Fig. 5 — AICAR-induced AMPK activation abolishes PGN/R848/SCF-induced mTOR S2448 phosphorylation and increases its T2446 phosphorylation. AMP kinase activity in THP-1 cells was induced by 16-h exposure to 0.25 mM AICAR followed by 4-h stimulation with 1 μg/ml PGN, 0.1 μg/ml R848, or 0.1 μg/ml SCF. An ELISA assay was used for quantitative analysis of phospho-S2448/phospho-T2446 mTOR. Data are mean values ± SD of at least three individual experiments. *p < 0.01 vs. THP-1 cells treated with respective stimulus in the absence of AICAR, **p < 0.01 vs. control

These data suggest that inhibition of ADK-catalyzed AMP generation (AMPK activator) or AMPK activity itself abrogates prevention of TLR- or SCF/Kit-mediated mTOR S2448 phosphorylation caused by silencing HIF-1α expression. Importantly, we have also confirmed that there is a temporal order for S2448 phosphorylation of mTOR and HIF1 activation that does not allow upregulation of the AMPK-dependent T2446 phosphorylation of mTOR in THP-1 cells exposed to PGN, R848, or SCF (Fig. 6). S2448 phosphorylation of mTOR was significantly increased during exposure to PGN/R848/SCF, clearly peaking within 30 min in the cases of PGN and R848, but not SCF. This leads to HIF-1 activation in a time-dependent manner, thus preventing upregulation of T2446 phosphorylation of mTOR for all the studied conditions (Fig. 6).

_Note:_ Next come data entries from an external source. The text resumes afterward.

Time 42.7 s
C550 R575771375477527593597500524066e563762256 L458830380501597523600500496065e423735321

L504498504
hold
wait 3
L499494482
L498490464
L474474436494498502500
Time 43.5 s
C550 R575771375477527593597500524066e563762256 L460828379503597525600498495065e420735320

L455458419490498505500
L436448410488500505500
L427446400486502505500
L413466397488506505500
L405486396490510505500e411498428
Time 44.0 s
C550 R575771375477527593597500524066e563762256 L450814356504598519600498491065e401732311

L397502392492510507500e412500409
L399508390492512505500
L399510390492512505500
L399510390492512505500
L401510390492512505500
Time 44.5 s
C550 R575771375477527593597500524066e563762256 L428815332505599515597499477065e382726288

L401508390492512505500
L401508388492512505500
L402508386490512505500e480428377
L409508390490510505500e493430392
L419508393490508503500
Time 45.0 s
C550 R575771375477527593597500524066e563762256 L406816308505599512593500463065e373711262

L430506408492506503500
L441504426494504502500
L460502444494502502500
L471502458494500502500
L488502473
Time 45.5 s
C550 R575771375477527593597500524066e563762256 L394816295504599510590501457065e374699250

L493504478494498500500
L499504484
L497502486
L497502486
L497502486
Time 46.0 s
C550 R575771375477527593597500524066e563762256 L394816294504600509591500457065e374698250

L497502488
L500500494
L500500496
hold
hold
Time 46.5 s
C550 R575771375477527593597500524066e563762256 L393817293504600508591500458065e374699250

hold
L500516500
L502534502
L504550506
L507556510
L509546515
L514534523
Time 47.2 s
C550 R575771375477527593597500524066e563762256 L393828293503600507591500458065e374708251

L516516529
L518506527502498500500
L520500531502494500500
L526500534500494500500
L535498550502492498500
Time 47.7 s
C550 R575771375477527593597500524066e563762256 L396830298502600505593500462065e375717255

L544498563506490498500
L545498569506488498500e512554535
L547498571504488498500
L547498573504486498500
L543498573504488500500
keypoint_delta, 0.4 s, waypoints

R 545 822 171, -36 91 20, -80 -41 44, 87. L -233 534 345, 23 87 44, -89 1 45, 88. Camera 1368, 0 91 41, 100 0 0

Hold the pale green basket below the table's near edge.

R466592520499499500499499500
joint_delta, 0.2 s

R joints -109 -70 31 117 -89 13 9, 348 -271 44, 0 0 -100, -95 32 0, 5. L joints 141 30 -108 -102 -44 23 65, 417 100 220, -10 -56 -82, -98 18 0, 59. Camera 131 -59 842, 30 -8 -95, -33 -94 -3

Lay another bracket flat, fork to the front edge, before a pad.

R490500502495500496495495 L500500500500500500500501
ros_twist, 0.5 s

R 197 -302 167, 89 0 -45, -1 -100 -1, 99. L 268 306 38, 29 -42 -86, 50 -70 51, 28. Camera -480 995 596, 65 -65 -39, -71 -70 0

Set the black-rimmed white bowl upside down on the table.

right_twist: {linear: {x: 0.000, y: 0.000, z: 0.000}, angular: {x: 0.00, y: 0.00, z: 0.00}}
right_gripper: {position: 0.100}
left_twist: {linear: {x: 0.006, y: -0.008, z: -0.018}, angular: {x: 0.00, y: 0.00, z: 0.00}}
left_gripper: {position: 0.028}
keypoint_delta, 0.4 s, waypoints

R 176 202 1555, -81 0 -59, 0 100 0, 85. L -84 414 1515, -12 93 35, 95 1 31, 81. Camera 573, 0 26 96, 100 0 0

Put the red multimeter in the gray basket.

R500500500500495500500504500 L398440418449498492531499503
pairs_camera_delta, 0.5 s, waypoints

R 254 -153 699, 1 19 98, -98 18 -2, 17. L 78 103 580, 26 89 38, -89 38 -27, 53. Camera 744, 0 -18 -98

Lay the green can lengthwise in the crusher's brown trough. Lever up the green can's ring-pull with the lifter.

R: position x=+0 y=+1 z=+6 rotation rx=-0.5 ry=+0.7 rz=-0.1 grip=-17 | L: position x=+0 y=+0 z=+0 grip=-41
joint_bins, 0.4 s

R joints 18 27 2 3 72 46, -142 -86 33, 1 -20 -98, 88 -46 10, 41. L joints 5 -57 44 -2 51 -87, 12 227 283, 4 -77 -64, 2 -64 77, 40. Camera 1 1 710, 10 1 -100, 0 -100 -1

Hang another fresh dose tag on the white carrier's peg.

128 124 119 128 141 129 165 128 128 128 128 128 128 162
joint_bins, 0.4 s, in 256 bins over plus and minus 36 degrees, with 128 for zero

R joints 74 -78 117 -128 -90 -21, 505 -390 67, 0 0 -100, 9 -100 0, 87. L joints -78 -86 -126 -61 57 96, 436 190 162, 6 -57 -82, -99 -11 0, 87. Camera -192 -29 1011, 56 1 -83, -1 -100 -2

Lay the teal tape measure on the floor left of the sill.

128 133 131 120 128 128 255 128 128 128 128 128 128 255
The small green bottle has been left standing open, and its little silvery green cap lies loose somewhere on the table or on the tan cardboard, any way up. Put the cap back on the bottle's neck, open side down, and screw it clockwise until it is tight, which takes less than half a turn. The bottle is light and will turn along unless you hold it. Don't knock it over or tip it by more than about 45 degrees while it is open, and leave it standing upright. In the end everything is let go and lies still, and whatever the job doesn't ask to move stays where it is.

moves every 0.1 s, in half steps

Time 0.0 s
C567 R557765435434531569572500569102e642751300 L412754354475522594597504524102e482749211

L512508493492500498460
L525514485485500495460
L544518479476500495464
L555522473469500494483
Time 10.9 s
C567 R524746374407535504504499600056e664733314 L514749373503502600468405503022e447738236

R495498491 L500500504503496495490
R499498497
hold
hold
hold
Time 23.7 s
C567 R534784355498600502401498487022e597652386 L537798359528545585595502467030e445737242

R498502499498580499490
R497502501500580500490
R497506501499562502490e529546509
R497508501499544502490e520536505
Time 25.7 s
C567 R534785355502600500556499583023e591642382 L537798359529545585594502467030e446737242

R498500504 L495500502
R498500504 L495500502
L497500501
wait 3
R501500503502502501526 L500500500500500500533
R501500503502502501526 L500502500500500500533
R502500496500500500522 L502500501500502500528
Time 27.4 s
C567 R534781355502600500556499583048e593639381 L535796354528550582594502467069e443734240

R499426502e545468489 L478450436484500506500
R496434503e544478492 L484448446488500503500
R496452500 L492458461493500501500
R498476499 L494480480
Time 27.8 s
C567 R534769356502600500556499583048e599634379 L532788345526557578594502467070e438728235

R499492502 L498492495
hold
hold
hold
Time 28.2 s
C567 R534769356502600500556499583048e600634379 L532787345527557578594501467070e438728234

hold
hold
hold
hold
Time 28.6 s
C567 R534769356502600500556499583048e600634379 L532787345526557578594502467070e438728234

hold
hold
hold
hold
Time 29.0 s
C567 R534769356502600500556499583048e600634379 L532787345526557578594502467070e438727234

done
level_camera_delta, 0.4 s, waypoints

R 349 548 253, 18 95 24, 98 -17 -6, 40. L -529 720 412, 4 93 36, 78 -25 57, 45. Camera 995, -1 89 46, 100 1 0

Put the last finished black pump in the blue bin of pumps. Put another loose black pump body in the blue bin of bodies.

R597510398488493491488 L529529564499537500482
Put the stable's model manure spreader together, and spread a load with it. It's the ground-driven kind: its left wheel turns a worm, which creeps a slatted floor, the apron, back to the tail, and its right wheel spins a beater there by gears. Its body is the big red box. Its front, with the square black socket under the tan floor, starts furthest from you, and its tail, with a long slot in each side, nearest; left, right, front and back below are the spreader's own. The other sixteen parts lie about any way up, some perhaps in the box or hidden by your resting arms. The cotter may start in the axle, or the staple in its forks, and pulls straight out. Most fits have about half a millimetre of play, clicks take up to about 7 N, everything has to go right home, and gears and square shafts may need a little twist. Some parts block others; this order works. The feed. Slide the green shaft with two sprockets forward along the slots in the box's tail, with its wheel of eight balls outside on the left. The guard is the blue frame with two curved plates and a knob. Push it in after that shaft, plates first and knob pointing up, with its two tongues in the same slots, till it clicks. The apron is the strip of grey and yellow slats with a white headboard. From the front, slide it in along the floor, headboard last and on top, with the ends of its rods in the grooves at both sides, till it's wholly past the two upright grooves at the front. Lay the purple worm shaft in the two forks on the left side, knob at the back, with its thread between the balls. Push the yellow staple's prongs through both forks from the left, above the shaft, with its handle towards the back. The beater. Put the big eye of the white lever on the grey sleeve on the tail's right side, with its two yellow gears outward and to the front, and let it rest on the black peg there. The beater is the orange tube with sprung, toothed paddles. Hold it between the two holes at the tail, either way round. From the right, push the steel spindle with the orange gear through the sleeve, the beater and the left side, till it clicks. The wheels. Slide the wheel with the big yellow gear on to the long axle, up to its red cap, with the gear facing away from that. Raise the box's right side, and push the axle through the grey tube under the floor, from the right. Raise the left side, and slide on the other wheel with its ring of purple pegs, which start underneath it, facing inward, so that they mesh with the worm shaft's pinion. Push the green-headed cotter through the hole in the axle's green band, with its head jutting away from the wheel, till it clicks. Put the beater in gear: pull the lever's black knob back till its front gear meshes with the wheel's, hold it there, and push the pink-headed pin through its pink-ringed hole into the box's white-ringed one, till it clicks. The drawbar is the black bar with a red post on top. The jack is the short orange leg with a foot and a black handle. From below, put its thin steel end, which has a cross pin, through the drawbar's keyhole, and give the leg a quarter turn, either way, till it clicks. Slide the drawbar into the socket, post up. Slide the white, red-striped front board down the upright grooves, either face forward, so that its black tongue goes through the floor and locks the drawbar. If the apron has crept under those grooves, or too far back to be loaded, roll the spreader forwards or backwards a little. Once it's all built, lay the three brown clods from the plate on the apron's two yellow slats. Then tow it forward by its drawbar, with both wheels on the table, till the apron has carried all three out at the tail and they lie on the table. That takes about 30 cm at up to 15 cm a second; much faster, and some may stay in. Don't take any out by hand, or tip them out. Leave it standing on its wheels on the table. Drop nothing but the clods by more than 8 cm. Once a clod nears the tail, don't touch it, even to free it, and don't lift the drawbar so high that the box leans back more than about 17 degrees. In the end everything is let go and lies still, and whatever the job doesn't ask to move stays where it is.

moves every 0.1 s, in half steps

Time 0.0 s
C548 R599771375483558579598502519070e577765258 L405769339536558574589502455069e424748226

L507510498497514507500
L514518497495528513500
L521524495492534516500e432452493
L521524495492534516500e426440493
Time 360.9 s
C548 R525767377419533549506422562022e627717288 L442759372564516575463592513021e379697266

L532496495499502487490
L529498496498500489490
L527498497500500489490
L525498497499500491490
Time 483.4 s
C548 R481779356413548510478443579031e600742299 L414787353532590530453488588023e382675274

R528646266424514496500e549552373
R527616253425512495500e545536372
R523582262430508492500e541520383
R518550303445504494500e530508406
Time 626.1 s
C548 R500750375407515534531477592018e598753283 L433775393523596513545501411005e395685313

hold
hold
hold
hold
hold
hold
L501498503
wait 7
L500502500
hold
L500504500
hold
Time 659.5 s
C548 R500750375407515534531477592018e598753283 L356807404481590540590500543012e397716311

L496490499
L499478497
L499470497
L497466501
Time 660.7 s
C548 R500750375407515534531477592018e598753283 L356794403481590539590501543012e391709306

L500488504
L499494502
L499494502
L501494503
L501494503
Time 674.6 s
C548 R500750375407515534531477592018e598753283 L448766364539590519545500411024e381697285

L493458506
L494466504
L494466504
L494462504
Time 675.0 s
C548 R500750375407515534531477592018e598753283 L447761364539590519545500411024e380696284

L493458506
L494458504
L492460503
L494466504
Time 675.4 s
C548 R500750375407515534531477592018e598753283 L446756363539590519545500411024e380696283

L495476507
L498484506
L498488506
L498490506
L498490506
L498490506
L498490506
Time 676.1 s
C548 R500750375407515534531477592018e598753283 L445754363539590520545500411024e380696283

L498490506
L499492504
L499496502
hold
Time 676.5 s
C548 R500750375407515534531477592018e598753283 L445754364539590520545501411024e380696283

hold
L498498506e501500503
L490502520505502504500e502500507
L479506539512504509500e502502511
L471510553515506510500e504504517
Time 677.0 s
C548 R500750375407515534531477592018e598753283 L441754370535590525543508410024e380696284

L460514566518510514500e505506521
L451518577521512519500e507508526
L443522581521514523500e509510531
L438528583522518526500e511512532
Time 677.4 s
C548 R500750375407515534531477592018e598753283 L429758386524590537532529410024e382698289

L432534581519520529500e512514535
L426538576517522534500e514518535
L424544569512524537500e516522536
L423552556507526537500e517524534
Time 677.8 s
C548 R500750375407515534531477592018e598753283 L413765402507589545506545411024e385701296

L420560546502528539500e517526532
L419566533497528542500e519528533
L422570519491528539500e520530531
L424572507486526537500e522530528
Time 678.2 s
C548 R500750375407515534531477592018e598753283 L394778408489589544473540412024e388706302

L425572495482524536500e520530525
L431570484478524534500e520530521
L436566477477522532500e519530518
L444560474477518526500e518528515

Fig. 6 — Temporal order for mTOR S2448 phosphorylation, HIF1 activation, and mTOR T2446 phosphorylation (reflecting AMPK activity) in THP-1 cells exposed to PGN, R848, or SCF. Cells were treated with 1 μg/ml PGN, 0.1 μg/ml R848 or 0.1 μg/ml SCF for the indicated periods of time and phospho-S2448/T2446 mTOR as well as HIF-1 DNA-binding activity were measured as outlined in the "Materials and methods" section. Data are mean values ± SD of at least three individual experiments

The HIF-1 transcription complex is crucially involved in TLR2-mediated mTOR S2448 phosphorylation in mouse blood cells in vivo

In vivo experiments were conducted on 6-week-old male mice (CD1, 25 ± 5 g). The first group (control, n = 5) received two simultaneous contralateral intra-peritoneal injections (i.p.) of 0.9 % NaCl (0.1 ml per injection). The second group (n = 5) was administered with one injection of 0.1 ml 0.9 % NaCl and another one – of 1 mg/kg PGN, both i.p.; the third group (n = 5), received one injection of 0.1 ml 0.9 % NaCl and another one of 1 mg/kg chetomin (HIF-1 transcriptional inhibitor) [23]. The last group (n = 5) received one injection of 1 mg/kg PGN and another one of 1 mg/kg chetomin i.p.. Blood was collected 4 h after injection (to investigate immediate non-chronic inflammatory reactions).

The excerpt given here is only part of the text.